Таким образом, вопрос о происхождении в пределах Европы обозначения Плеяд как сита или решета пока далек от решения, единый источник для всех вариантов не очевиден. Но если рассматривать названия звездных объектов в общеевразийском масштабе, то данный космоним может быть осмыслен как частный случай более общего и шире распространенного образа – представления о звездах как об отверстиях.

Существенны сибирские параллели, причем не только упомянутые палеоазиатские. Этимология названия Плеяд в тюркских языках (Улкер, Юркер, Юр-кар и т.п.) дискуссионна. Согласно одной из гипотез, это «отдушина», «продырявливать» [Никонов, 1980б, с. 296]. А.В. Дыбо, крупнейший специалист по алтайским языкам, не считает это предположение обоснованным*. Вместе с тем для якутов такое значение подтверждено фольклорным текстом: герой делает рукавицы, чтобы заткнуть дыры в небе, из которых тянет холодом, и эти дыры – Плеяды [Holmberg, 1927, p. 418]. У орочей и сахалинских уильта (ороков) Плеяды в ряде случаев – «семь дыр» [Подмаскин, 2006, с. 432], при обычном нижнеамурско-приморском «семь женщин». Фольклорных повествований в связи с этим названием нет, но то же слово используется для обозначения жаберных отверстий миноги*. За пределами Северной Евразии представление о Плеядах как об отверстии (звезды Плеяд его обрамляют) обнаружены у оджибва [Speck, 1915, p. 48], причем с учетом других азиатско-североамериканских космо-нимических параллелей [Березкин, 2005; Berezkin, 2006] не исключена историческая связь данного образа с сибирскими представлениями.

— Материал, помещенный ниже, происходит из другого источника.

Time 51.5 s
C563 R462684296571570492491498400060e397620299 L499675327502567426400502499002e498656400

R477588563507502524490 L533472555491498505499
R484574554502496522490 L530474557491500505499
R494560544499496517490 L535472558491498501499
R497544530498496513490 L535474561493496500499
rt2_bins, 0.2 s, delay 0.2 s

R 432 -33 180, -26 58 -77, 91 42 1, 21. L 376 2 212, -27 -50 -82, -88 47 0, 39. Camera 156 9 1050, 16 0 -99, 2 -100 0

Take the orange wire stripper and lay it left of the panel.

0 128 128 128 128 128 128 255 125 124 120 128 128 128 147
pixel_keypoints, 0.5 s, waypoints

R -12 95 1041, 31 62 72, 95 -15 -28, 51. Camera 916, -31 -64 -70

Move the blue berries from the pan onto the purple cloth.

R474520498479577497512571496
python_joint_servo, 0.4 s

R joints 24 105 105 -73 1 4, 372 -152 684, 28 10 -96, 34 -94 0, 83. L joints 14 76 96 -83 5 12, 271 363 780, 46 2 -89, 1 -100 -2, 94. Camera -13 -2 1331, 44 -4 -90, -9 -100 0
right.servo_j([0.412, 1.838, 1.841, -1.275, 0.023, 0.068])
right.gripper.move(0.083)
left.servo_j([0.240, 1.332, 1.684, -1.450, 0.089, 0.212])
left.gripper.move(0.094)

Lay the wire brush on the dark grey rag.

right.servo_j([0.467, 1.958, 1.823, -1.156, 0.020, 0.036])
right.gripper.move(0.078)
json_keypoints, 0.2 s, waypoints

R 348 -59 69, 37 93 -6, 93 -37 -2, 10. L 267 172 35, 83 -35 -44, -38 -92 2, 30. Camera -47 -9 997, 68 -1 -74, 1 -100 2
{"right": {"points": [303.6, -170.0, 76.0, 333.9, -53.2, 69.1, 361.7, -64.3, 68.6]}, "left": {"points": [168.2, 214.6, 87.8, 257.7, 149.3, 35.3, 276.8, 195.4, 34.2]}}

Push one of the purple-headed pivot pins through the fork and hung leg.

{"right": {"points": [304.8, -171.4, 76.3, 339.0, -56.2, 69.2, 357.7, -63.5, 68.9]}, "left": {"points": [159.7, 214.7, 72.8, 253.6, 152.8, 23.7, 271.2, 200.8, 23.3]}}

Что касается образа не конкретно Плеяд, а любых звезд как небесных отверстий, то он известен в Африке (Либерия, устье Конго, Южная Африка [Koekemoer, 2007, p. 75; Pechuël-Loesche, 1907, S. 135; Schwab, 1947, p. 413]), а также Западной Индонезии (мента-вай, клемантан, каян [Hose, MacDougall, 1912, p. 142, 214; Schefold, 1988, S. 71]) и Южном Китае (мяо [Итс, 1960, с. 107]). Только в Северной Евразии, Американской Арктике и, может быть, на Калимантане представление о звездах-отверстиях господствует (рис. 2).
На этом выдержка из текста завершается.